Do blog platforms affect the first impressions of our blooks?
Blooks come in many shapes and sizes. They are presented in different fonts, with different site designs, and on different blogging platforms. There are as different and as unconnected to each other as one novel is connected to another – there may be some inter textual references, but most of the time they are unique standalone works, beautiful and solitary in birth.

Above all they are websites. Like all websites, blooks are subjected to a 3 second window of opportunity where the user gets his first impressions, and then either moves on, or stays.
Here’s a simple question: have you ever judged a website in 3 seconds? A first impression that shaped what you thought of the site forever?
Yes, you have. If not consciously, then you did so unconsciously. You aren’t likely to read anything from a website with a shocking pink background. And if you do, you’d be cursing the designer every moment you’re there.
Let’s take it a step further:
Does the blog platform on which the blog was published affects your judgment of the overall quality of the blog? No? Yes? For a little while?
Interesting, isn’t it?
I’ve been about the blogosphere for quite awhile, and there are a few things about it that perplex me. This is one of them: why are Blogger blogs less respected than WordPress and Movable Type ones? It is an unexplained bias, and I find even myself judging the blog by what platform it is on. Blogger? Cheap. WordPress? Ahh! Some decency. Movable Type? Professional. Custom platform? Wow!
It might possibly be just me, but run a search for the keywords ‘I hate Blogger‘ and compare that to ‘I hate WordPress‘. The results for the former are in the hundreds; whereas legitimate thrashings of WordPress are confined to the first 6 results (as of today, that is).
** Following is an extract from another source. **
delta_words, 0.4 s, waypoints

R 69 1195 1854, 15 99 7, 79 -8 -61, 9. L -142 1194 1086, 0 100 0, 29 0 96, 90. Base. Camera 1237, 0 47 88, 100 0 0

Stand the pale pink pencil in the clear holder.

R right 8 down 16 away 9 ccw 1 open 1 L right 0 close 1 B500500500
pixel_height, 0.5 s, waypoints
There are a few reasons, I’m sure. The Internet community at large loves open sourced products, and will happily bless WordPress and defend it despite its faults. WordPress is the Apple of the Internet’s eye. Blogger is cheap, free, not as flexible or powerful, plus it is home to over a million blogs – most of them personal journals. Before Google took action Blogger was also littered with hundreds of splogs (spam blogs – you know, the ones filled with links to viagra sites … ).
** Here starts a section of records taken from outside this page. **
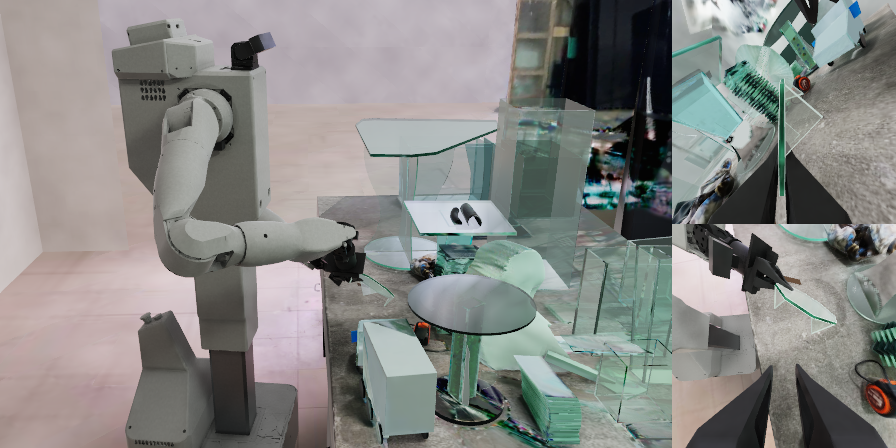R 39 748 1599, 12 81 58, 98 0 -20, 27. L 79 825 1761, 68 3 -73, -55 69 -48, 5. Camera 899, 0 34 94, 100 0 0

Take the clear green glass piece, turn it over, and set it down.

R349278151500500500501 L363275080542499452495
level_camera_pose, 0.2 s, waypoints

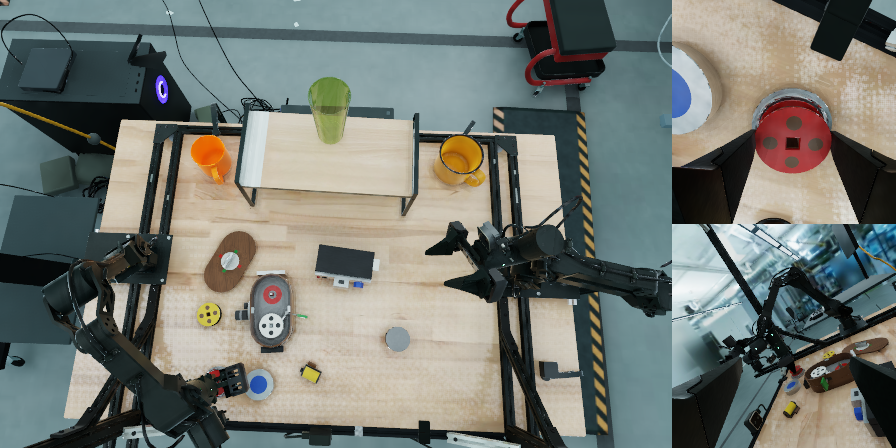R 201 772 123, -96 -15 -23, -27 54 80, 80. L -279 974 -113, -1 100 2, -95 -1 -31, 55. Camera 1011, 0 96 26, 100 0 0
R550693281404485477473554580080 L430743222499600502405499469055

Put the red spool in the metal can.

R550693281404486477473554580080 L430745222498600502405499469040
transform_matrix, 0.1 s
Blogger may also be less respected in the eyes of the Internet community because so few ‘professional‘, ‘A-list‘ blogs are on Blogger. Boing Boing is run on Movable Type; Techcrunch on WordPress. Thus there is a subconscious connection between these platforms and quality, however unsubstantiated that may be. It helps, you see, that you can easily tell MT and WordPress from Blogger blogs – the layout elements and the presentation styles are quite different. Blogger blogs can be tweaked to look like MT and WordPress blogs, but few do so.
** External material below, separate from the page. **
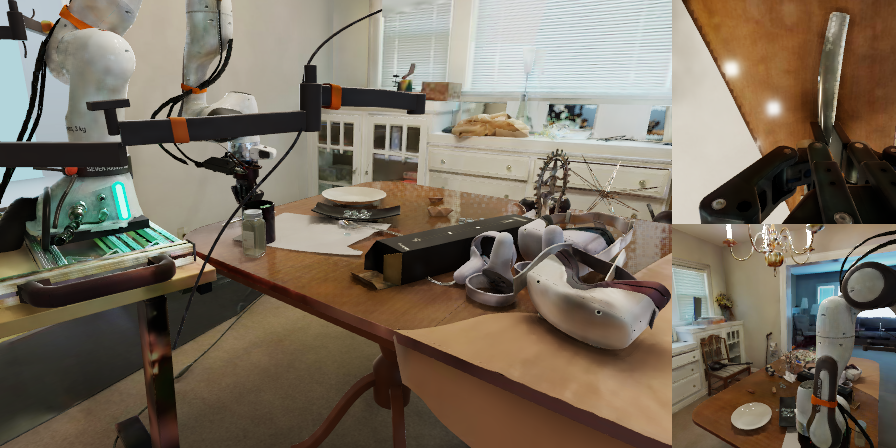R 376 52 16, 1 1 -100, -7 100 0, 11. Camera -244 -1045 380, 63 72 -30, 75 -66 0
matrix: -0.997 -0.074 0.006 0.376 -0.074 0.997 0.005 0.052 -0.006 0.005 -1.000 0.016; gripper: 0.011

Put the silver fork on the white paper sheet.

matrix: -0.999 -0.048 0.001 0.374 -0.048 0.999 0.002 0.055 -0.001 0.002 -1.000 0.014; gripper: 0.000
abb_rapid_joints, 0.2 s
So what’s my point? My point is that beware thou of these preconceptions as you pick your blogging platform. It’s quite a moot point, really, since serious bloggers eventually move off Blogger (Typepad, for some reason, is still respected) and onto other more ‘respectable’ blog platforms. But I’m mentioning this bias here because a lot of us blookers use Blogger blogs to drive publish our work on. Readers, in that 3 second first impression, construct in their minds a distorted picture of the quality of your blog just by the platform. Mask it with a theme, and for God’s sake don’t leave it on Minima.
I believe the quality of the blog will eventually seep through and overcome whatever distorted view Internet users have, but this is the jungle Internet. And sometimes, in 3 seconds, the animals readers are not so kind.
Nothing groundbreaking here, just a small observation. And an interesting one at that. Is it only me, or do other people subconsciously gauge the quality of a blog by its platform? Over to you.